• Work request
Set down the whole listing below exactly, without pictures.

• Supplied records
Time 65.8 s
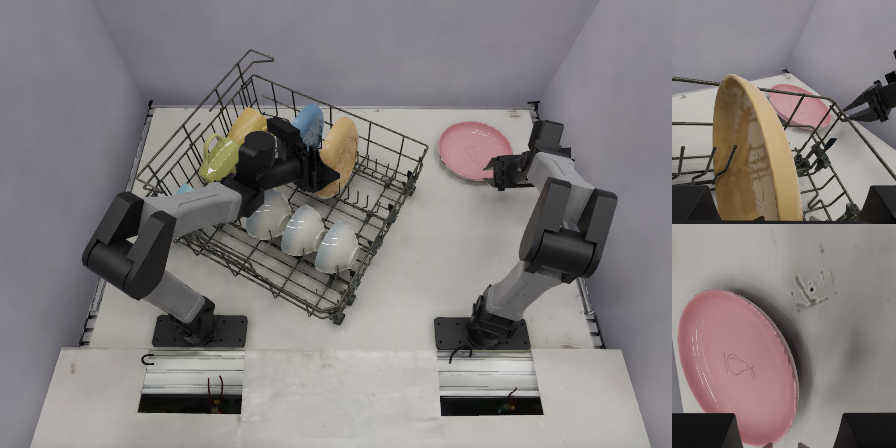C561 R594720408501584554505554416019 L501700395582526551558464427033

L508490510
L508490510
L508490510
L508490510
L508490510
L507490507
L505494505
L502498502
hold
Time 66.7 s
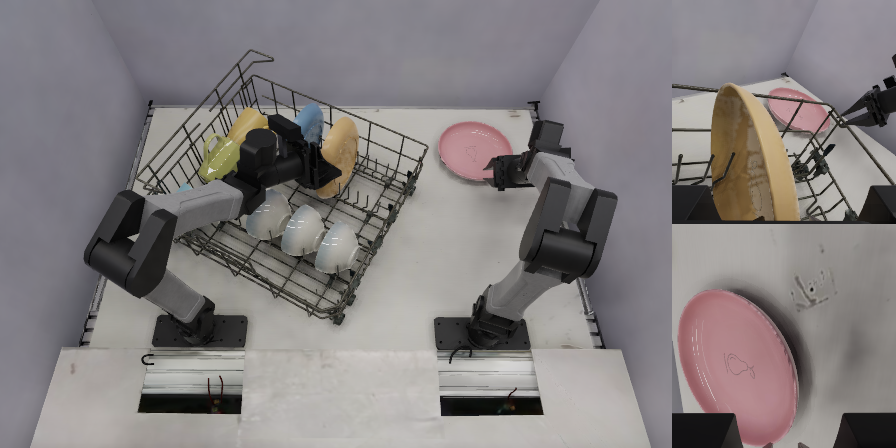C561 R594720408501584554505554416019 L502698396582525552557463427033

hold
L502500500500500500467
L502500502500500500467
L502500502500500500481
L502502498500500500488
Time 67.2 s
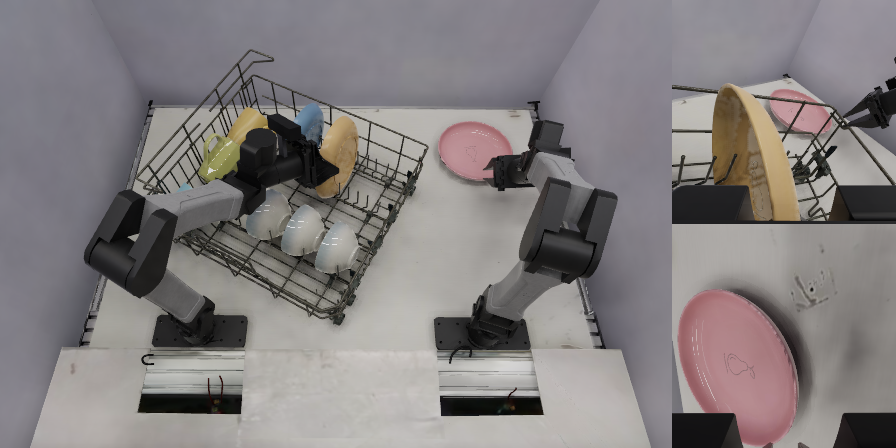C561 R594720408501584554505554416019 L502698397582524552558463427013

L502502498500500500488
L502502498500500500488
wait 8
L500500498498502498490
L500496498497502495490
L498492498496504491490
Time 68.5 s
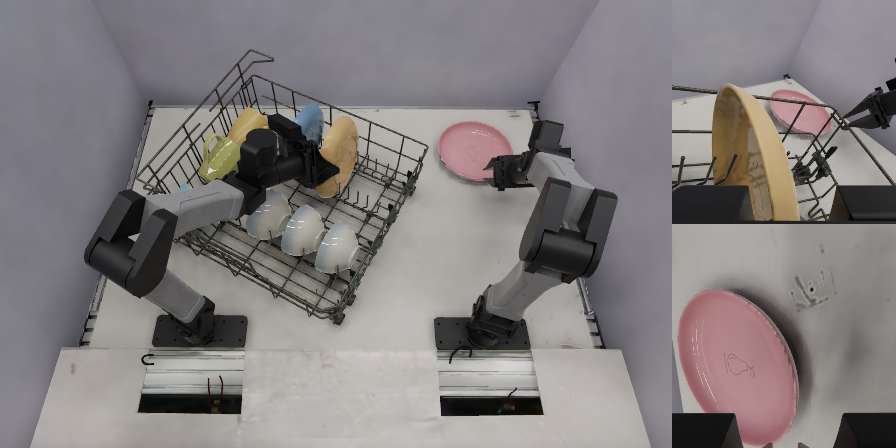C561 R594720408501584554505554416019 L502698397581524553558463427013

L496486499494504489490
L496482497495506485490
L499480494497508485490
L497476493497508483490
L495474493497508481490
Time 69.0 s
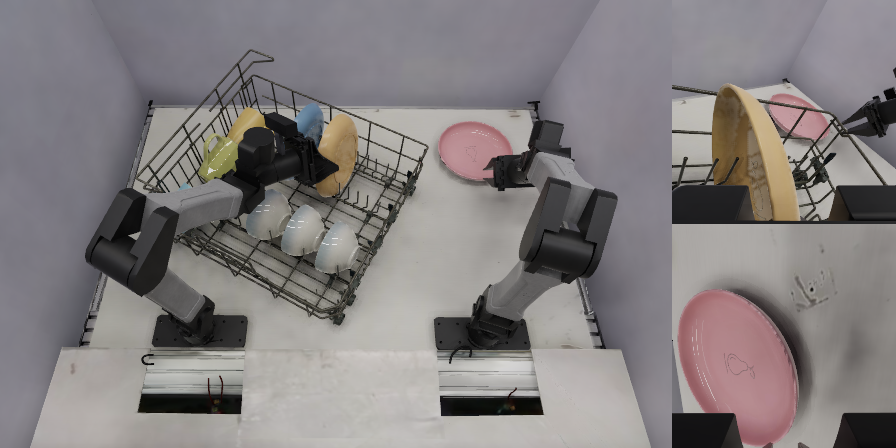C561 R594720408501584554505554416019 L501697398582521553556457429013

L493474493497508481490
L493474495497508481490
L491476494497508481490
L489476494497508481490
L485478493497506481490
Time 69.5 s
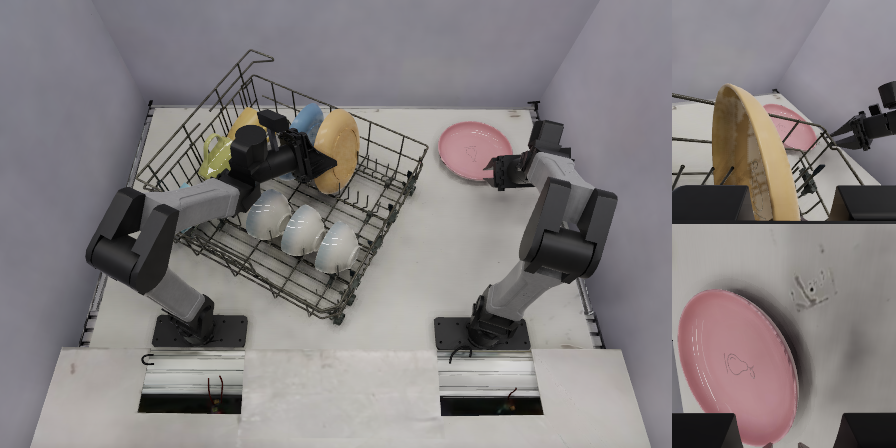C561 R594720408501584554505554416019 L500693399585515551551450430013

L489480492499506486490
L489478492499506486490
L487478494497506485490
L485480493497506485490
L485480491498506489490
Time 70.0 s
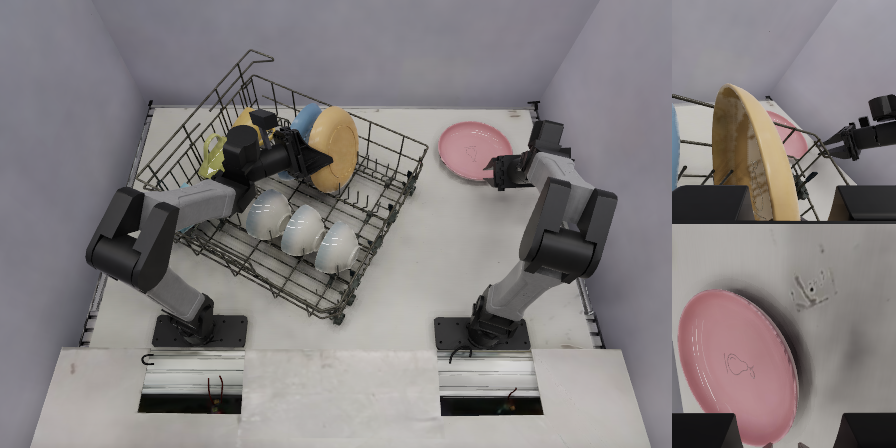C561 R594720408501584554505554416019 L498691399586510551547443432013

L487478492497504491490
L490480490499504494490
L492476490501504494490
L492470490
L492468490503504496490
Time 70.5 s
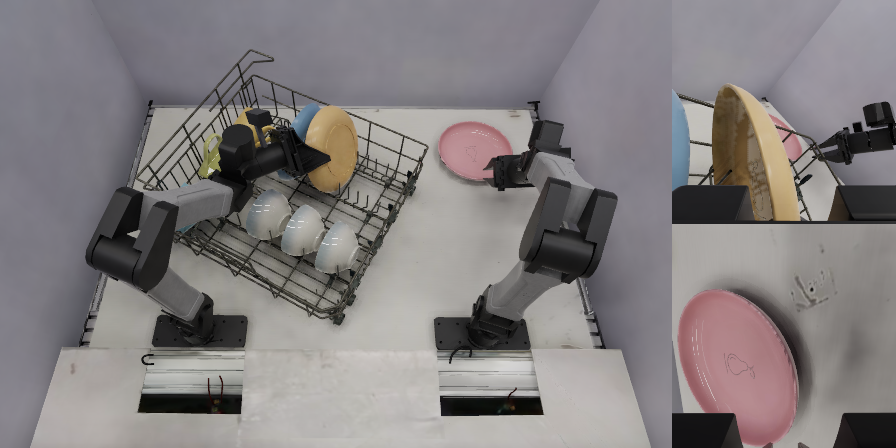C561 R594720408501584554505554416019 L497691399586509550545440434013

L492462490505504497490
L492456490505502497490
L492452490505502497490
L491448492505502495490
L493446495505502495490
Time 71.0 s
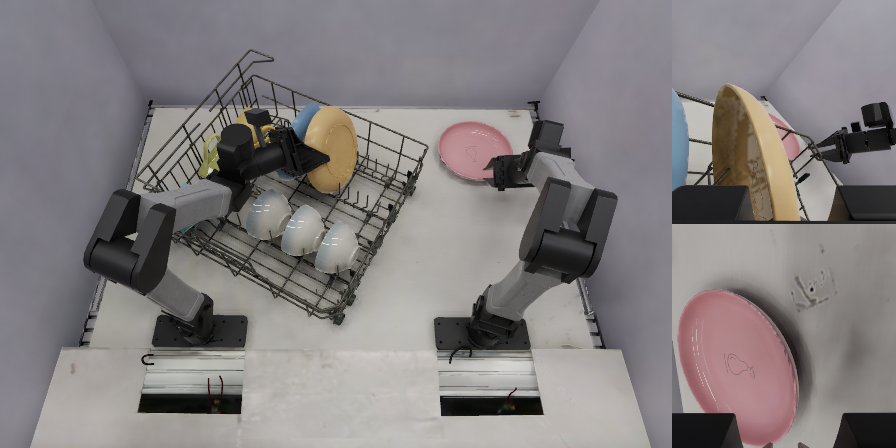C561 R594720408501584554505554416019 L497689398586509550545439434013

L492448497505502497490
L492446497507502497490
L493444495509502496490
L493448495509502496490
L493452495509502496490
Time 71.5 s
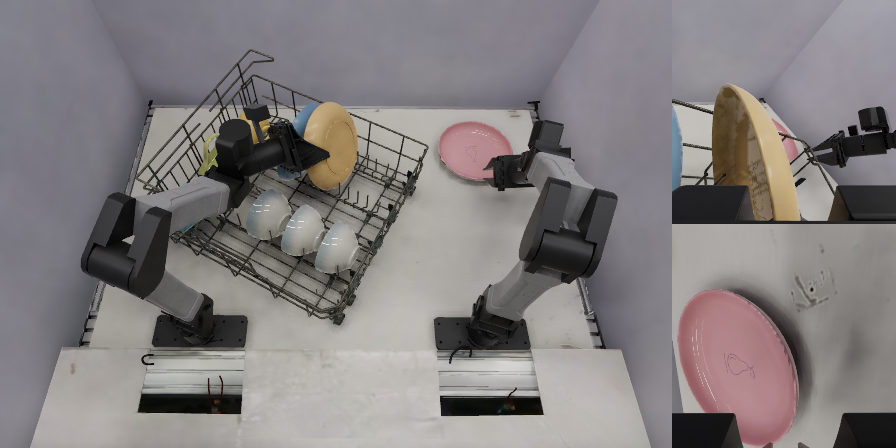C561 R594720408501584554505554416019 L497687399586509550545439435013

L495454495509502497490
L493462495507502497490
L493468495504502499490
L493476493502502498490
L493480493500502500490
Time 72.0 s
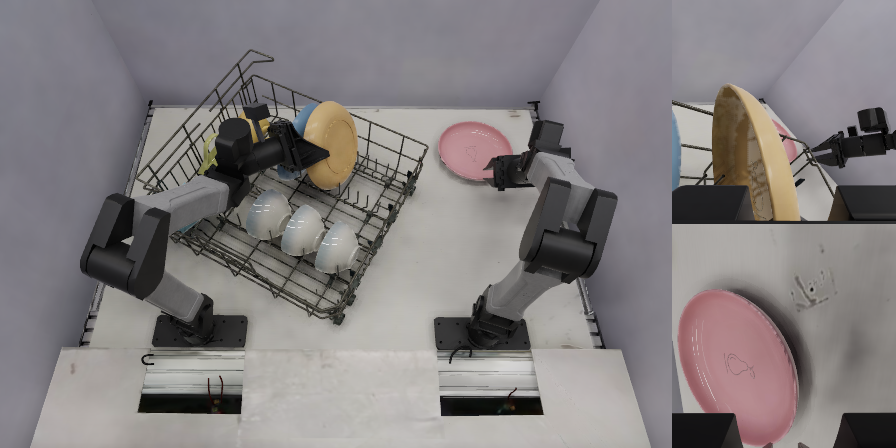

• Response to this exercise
Time 65.8 s
C561 R594720408501584554505554416019 L501700395582526551558464427033

L508490510
L508490510
L508490510
L508490510
L508490510
L507490507
L505494505
L502498502
hold
Time 66.7 s
C561 R594720408501584554505554416019 L502698396582525552557463427033

hold
L502500500500500500467
L502500502500500500467
L502500502500500500481
L502502498500500500488
Time 67.2 s
C561 R594720408501584554505554416019 L502698397582524552558463427013

L502502498500500500488
L502502498500500500488
wait 8
L500500498498502498490
L500496498497502495490
L498492498496504491490
Time 68.5 s
C561 R594720408501584554505554416019 L502698397581524553558463427013

L496486499494504489490
L496482497495506485490
L499480494497508485490
L497476493497508483490
L495474493497508481490
Time 69.0 s
C561 R594720408501584554505554416019 L501697398582521553556457429013

L493474493497508481490
L493474495497508481490
L491476494497508481490
L489476494497508481490
L485478493497506481490
Time 69.5 s
C561 R594720408501584554505554416019 L500693399585515551551450430013

L489480492499506486490
L489478492499506486490
L487478494497506485490
L485480493497506485490
L485480491498506489490
Time 70.0 s
C561 R594720408501584554505554416019 L498691399586510551547443432013

L487478492497504491490
L490480490499504494490
L492476490501504494490
L492470490
L492468490503504496490
Time 70.5 s
C561 R594720408501584554505554416019 L497691399586509550545440434013

L492462490505504497490
L492456490505502497490
L492452490505502497490
L491448492505502495490
L493446495505502495490
Time 71.0 s
C561 R594720408501584554505554416019 L497689398586509550545439434013

L492448497505502497490
L492446497507502497490
L493444495509502496490
L493448495509502496490
L493452495509502496490
Time 71.5 s
C561 R594720408501584554505554416019 L497687399586509550545439435013

L495454495509502497490
L493462495507502497490
L493468495504502499490
L493476493502502498490
L493480493500502500490
Time 72.0 s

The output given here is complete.